Currently, the phenomenon of so-called ”climate change” is not fully understood, but there are several hypotheses that may attempt to explain them.
This theory proposed by Milutin Milanković between 1911 and 1941, confirmed by the study of oxygen-18, and broadly endorsed by the scientific community, explains the glacial/interglacial climate cycles by variations of eccentricity, obliquity and precession of Earth . According to this theory, without anthropogenic forcing the planet would enter a new cooling era, or entering an exceptionally long and stable interglacial phase (still 50 thousand years).
Another theory, compatible with the other, is that of solar cycles, developed by the German Heinrich Schwabe in 1840, then by the American George Hale in 1906. She explains the low climatological changes that take place every 11 years, cycle corresponding to that of sunspots which have a periodicity of 11 years; when the number of sunspots is important, the Sun emits more energy (Earth thus receives more) and therefore a change in temperature takes place. This radiation influences in a complex way the cloud (see physical principle of the cloud chamber) and therefore both the planetary albedo and the greenhouse effect due to clouds and water vapor. These spots are cooler (4500 K) than the surface of the sun (approximately 5800 K), but they correspond to an increase in the X-rays which can increase 1.000 times for 1% in the visible light in the periods of intense activity. The little ice age observed between 1645 and 1715 is an illustration of the theory of the influence of temperature variations due to the sunspot cycle. An unusually low number of sunspots were observed there.
Interstellar dust clouds
This theory is the most controversial. For some scientists, when the solar system passes through an interstellar cloud of dust, some of the light energy is absorbed; this affects the amount of heat that reaches Earth and thus on climate.

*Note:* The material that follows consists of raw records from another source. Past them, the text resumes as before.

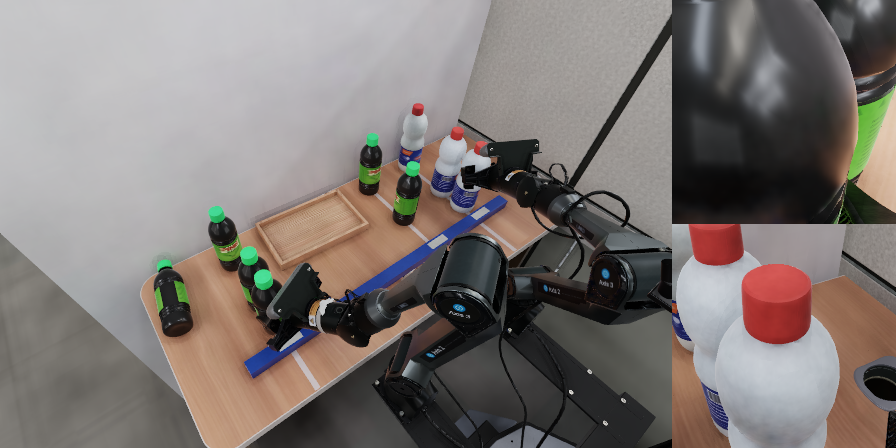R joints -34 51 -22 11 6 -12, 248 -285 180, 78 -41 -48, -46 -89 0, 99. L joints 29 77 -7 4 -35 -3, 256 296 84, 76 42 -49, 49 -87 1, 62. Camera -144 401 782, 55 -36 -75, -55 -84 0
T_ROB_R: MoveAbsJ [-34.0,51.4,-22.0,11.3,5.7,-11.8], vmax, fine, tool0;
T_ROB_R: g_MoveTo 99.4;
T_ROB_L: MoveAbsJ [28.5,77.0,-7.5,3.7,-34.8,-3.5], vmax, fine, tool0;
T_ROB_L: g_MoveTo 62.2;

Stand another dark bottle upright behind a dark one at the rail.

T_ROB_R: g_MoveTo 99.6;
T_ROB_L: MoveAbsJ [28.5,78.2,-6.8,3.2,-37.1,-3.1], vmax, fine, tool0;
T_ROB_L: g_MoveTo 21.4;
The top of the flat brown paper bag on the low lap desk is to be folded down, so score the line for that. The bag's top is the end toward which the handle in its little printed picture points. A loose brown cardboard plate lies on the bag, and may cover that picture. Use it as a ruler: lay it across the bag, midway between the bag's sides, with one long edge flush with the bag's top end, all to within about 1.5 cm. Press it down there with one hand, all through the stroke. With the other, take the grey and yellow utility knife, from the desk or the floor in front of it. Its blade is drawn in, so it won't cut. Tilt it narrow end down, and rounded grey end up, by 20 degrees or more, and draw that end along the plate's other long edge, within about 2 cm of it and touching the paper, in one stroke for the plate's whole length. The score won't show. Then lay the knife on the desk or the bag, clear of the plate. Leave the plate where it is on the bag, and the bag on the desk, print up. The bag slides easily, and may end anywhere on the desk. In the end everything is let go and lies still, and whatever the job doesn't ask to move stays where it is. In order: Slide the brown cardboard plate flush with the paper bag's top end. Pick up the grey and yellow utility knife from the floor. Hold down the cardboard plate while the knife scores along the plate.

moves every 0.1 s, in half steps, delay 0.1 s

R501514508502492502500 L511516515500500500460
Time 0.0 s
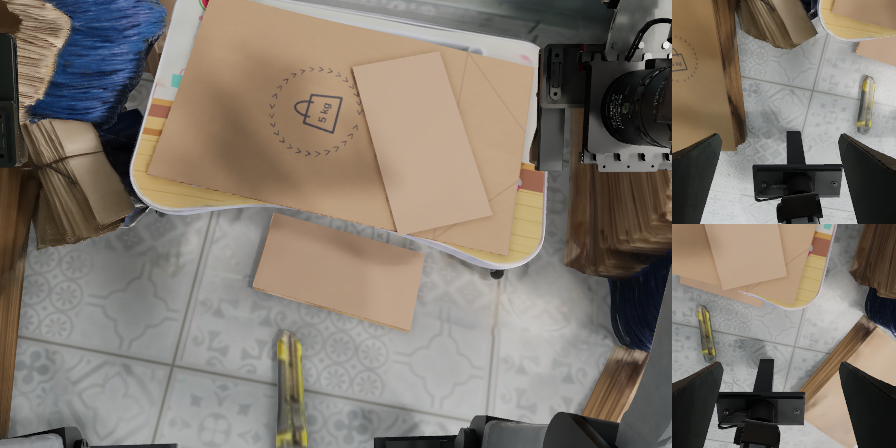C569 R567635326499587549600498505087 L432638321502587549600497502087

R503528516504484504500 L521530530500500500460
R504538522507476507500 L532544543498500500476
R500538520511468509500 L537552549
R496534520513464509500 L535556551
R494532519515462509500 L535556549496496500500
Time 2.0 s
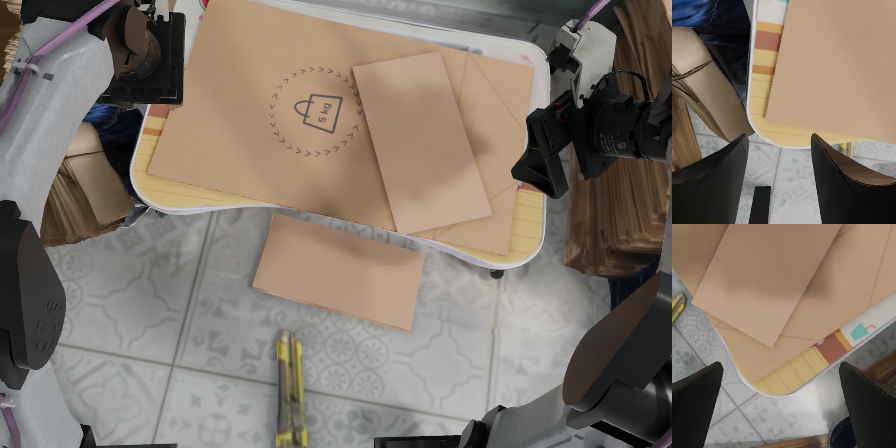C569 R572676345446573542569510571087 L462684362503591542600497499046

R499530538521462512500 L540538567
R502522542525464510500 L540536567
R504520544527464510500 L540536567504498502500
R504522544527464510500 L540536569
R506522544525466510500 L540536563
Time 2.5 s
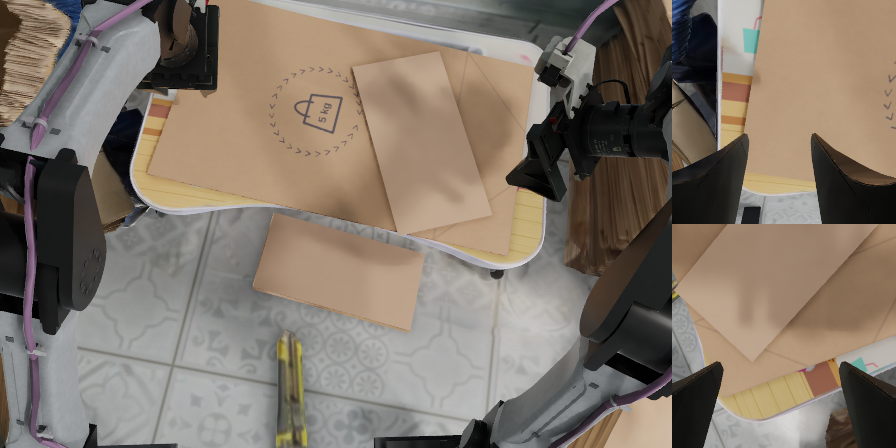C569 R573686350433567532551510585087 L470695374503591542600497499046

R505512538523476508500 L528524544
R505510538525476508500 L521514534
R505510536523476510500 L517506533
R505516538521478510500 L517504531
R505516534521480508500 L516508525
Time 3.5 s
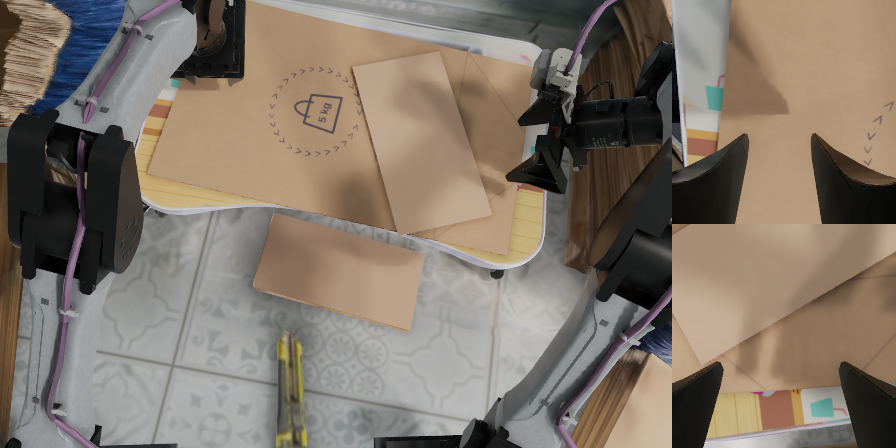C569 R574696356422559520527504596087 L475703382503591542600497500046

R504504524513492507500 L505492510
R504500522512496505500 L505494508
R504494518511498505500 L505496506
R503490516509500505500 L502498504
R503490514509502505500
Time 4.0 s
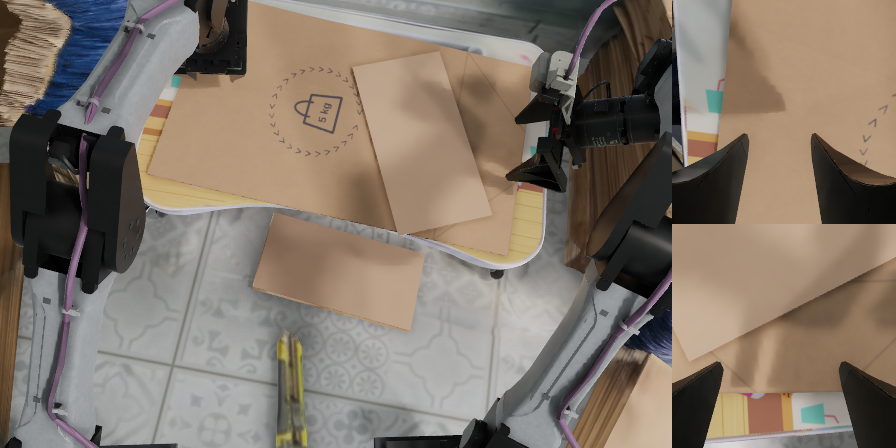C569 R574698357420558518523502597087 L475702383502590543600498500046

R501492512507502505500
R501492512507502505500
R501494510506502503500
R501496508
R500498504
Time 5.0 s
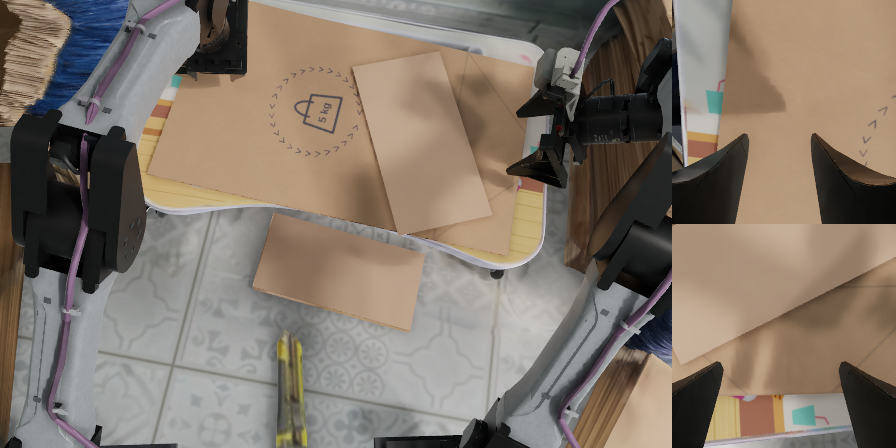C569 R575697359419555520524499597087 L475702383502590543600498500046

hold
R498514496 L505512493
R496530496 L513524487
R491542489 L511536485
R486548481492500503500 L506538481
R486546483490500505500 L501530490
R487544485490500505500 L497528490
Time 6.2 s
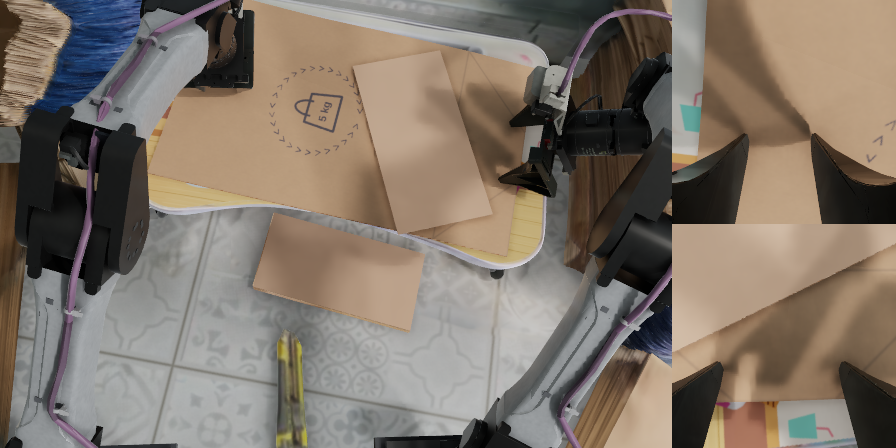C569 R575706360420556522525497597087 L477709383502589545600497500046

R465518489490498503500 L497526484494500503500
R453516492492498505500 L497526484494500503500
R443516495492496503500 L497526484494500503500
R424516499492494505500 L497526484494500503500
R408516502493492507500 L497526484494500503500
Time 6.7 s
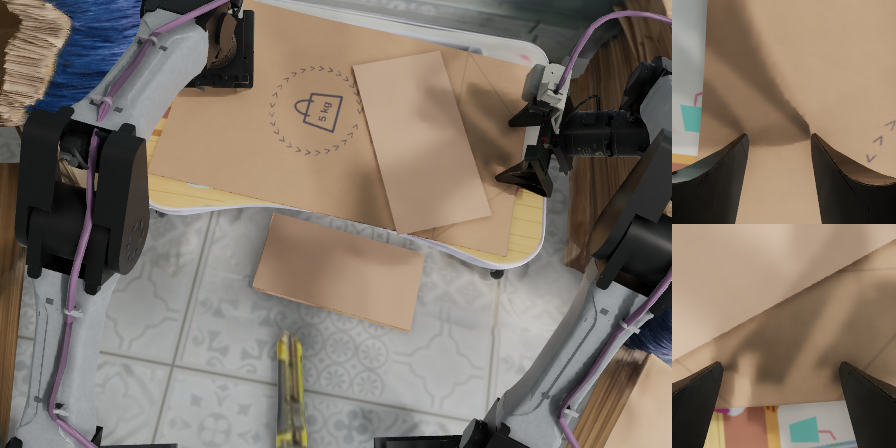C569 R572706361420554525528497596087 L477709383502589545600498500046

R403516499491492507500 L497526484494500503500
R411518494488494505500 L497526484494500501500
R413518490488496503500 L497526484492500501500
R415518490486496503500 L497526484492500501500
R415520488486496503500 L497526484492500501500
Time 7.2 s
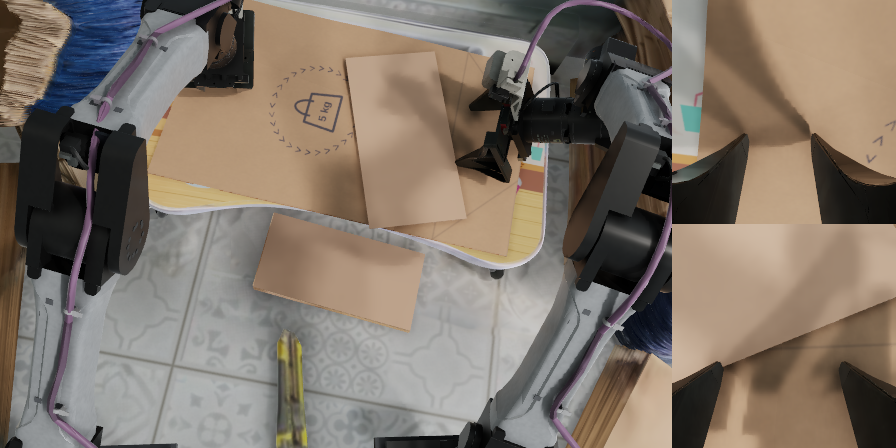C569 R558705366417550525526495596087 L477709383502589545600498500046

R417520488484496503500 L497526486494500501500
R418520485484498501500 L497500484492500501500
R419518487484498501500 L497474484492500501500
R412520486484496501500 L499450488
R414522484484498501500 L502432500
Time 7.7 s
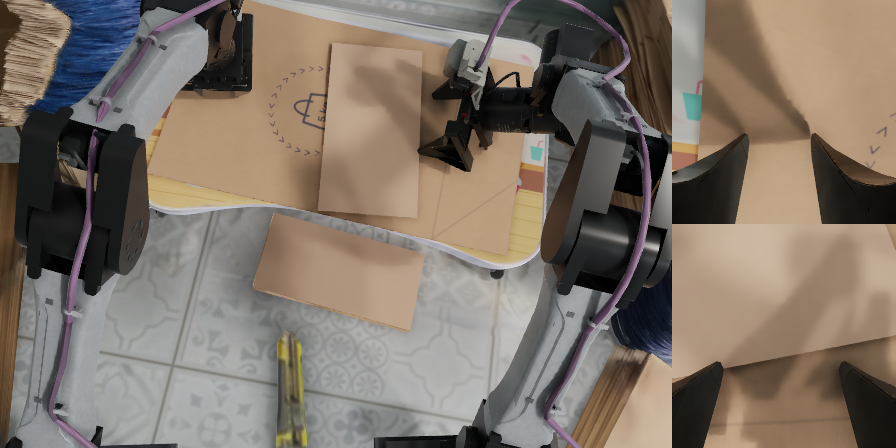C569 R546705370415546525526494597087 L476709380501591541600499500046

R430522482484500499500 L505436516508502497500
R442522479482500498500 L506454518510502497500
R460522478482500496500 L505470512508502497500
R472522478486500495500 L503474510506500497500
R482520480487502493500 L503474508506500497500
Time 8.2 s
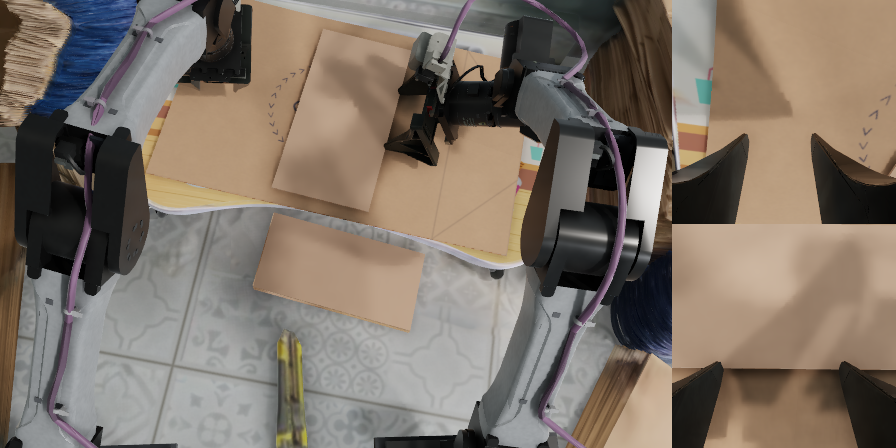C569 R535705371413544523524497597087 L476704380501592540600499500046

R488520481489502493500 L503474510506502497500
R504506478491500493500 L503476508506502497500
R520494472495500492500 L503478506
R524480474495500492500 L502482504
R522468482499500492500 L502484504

Movement of continents to the poles
To understand the influence of the movements of continents, we must first know that ocean currents have a major influence on climate change, the continents have actually no direct influence on the climate but allow, by moving, the formation or stopping of ocean currents.
The example of the Antarctic before the breakup of the Gondwana super-continent, the Antarctic climate was hot and humid; from Australia, Africa and South America have migrated to north, the various straits were opened and a circular ocean current (called Circumpolar Current) began. In some time, the climate changed to meet current one with a huge ice cap that fell into place on the Antarctic continent, despite its aridity (the driest area in the world), but all the snow accumulates floor, because at -45 °C average, the sublimation pressure is negligible; Ablation is due to the wind and calving glaciers on coasts. On the other hand, the ocean “treadmill” rotates approximately 2.000 years. If the thermohaline circulation were to be interrupted, the climate would be significantly disrupted.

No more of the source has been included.